Read more: https://threatpost.com/pioneer-kitten-apt-sells-corporate-network-access/158833/
Nearly A Million Printers At Risk Of Attack, Thousands Hacked To Prove It
Roughly 28,000 printers recently gave their owners an unexpected lesson in cybersecurity. Seemingly unprompted, the printers whirred to life and produced a 5-step guide to keeping hackers at bay.
“This printer has been hacked,” the message began ominously. Fortunately for the “victims” it was a group of ethical hackers behind the attack. A team of researchers from CyberNews was out to remind the public about the potential peril of connected devices.
To get the ball rolling, the team scoured the globe for printers that were vulnerable. They found more than 800,000 in total using a search engine called Shodan.
Shodan is a tool that’s leaned on by both security researchers and cyber criminals. In the past it’s been used to identify thousands of at-risk surveillance cameras, security alarm systems and hundreds of wind turbines and solar devices.
Why this matters:
Vulnerable devices within your networks can present a vulnerability to other devices on your network too and can be an easy point of entry for attackers.
Many firms do a good job of updating desktops and laptops when operating system updates come out, but too many firms neglect networking devices such as routers, modems and switches, and other devices on their networks such as printers.
Read more: https://www.forbes.com/sites/leemathews/2020/08/31/800000-printers-vulnerable-28000-hacked/#4b7c9b87d8a9
or: https://cybernews.com/security/we-hacked-28000-unsecured-printers-to-raise-awareness-of-printer-security-issues/
WhatsApp reveals six previously undisclosed vulnerabilities on new security site
Facebook -owned WhatsApp has revealed six previously undisclosed vulnerabilities, which the company has now fixed. The vulnerabilities are being reported on a dedicated security advisory website that will serve as the new resource providing a comprehensive list of WhatsApp security updates and associated Common Vulnerabilities and Exposures (CVE).
WhatsApp said five of the six vulnerabilities were fixed in the same day, while the remaining bug took a couple of days to remediate. Although some of the bugs could have been remotely triggered, the company said it found no evidence of hackers actively exploiting the vulnerabilities.
Why this matters:
WhatsApp is one of the world’s most popular apps, with more than two billion users around the world. But it’s also a persistent target for hackers, who try to find and exploit vulnerabilities in the platform. As with all software updates should be applied as soon as possible to ensure that fixes that remediate known vulnerabilities are fixed.
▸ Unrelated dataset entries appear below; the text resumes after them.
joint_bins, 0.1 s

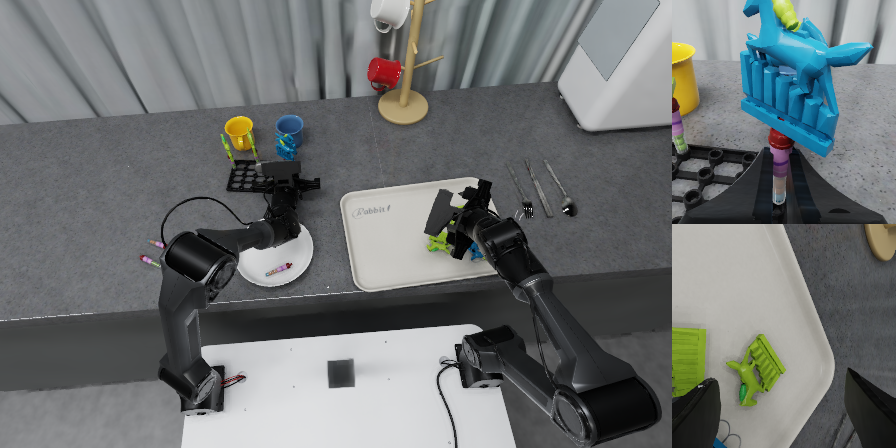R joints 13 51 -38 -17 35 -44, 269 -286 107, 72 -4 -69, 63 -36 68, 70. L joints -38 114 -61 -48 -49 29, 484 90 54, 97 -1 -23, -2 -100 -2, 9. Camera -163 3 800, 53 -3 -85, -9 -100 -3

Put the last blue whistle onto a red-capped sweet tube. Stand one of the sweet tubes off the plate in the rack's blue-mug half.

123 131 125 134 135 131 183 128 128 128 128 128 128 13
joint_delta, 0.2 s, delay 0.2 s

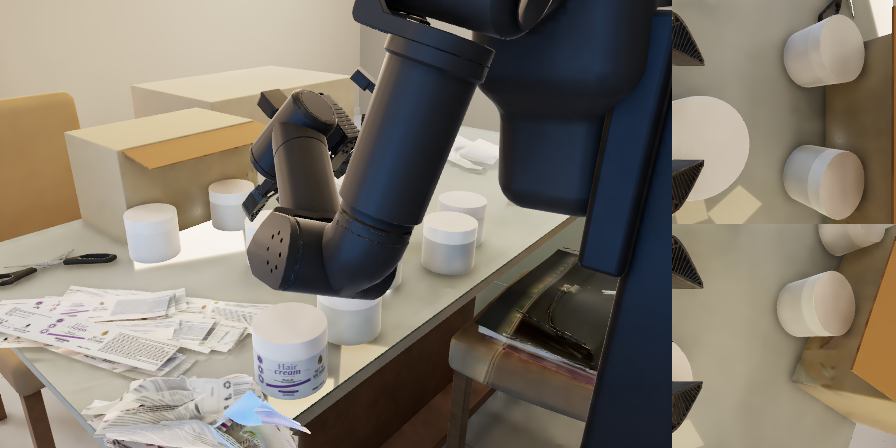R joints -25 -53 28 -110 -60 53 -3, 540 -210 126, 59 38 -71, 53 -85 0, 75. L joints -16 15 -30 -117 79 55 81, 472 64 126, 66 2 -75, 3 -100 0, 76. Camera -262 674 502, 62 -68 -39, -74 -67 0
Read more: https://techcrunch.com/2020/09/03/whatsapp-security-flaws/
Attackers are trying to exploit a high-severity zero day in Cisco gear
Telecoms and data-centre operators take note: attackers are actively trying to exploit a high-severity zero day vulnerability in Cisco networking devices, the company warned over the weekend.
The security flaw resides in Cisco’s iOS XR Software, an operating system for carrier-grade routers and other networking devices used by telecommunications and data-centre providers. In an advisory published on Saturday, the networking-gear manufacturer said that a patch is not yet available and provided no timeline for when one would be released.
Why this matters:
Zero days do not yet have patches available although the vulnerability is publicly known and in some cases, as in this case, already being targeted by malicious actors.